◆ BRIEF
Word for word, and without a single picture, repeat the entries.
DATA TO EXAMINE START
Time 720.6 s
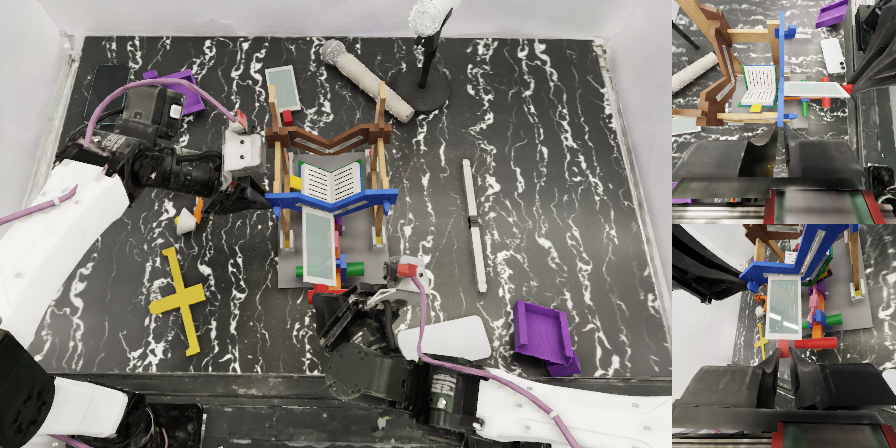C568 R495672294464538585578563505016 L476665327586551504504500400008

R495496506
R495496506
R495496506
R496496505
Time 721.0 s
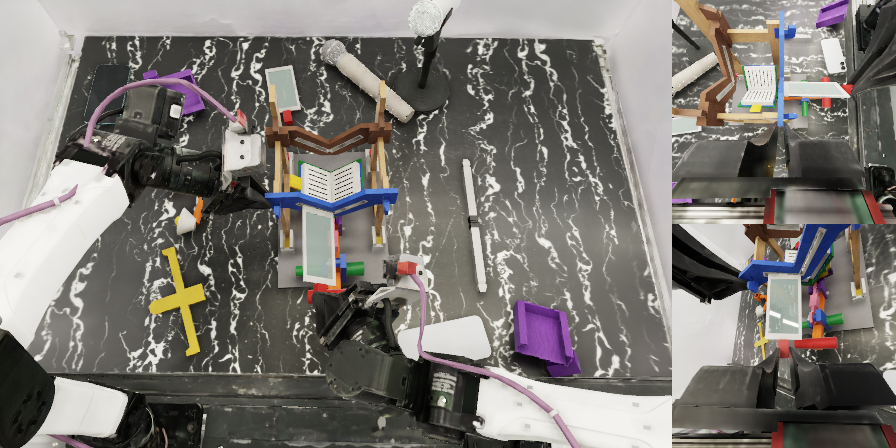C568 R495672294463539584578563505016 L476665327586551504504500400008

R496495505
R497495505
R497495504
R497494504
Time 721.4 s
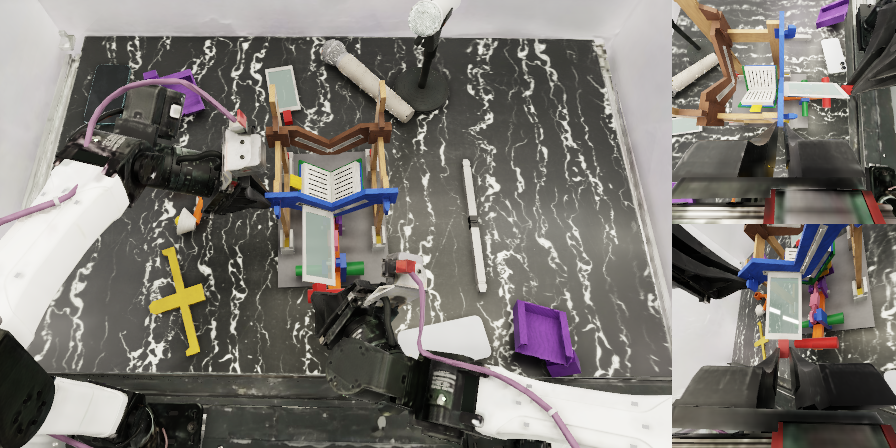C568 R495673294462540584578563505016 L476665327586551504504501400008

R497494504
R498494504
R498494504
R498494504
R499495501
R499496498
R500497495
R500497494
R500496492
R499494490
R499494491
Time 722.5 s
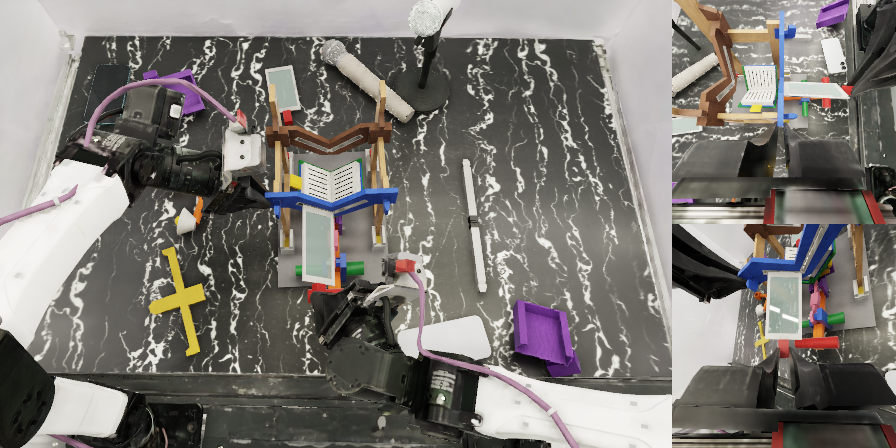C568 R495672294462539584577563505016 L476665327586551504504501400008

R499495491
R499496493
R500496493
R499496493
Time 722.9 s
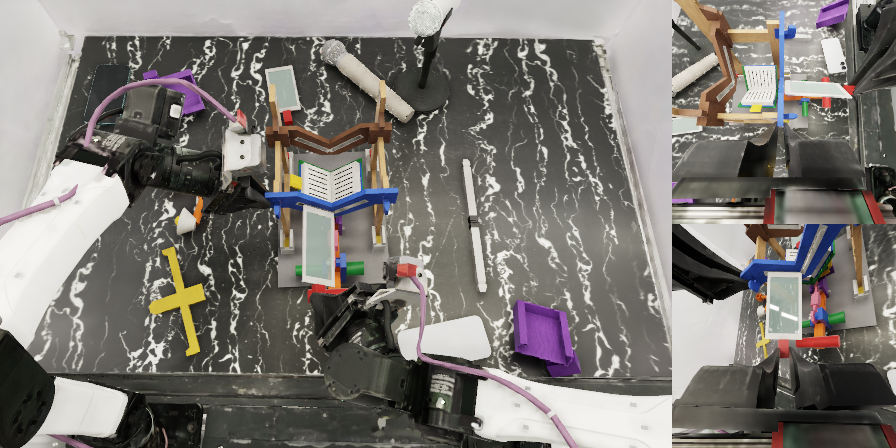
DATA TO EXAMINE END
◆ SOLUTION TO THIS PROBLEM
Time 720.6 s
C568 R495672294464538585578563505016 L476665327586551504504500400008

R495496506
R495496506
R495496506
R496496505
Time 721.0 s
C568 R495672294463539584578563505016 L476665327586551504504500400008

R496495505
R497495505
R497495504
R497494504
Time 721.4 s
C568 R495673294462540584578563505016 L476665327586551504504501400008

R497494504
R498494504
R498494504
R498494504
R499495501
R499496498
R500497495
R500497494
R500496492
R499494490
R499494491
Time 722.5 s
C568 R495672294462539584577563505016 L476665327586551504504501400008

R499495491
R499496493
R500496493
R499496493
Time 722.9 s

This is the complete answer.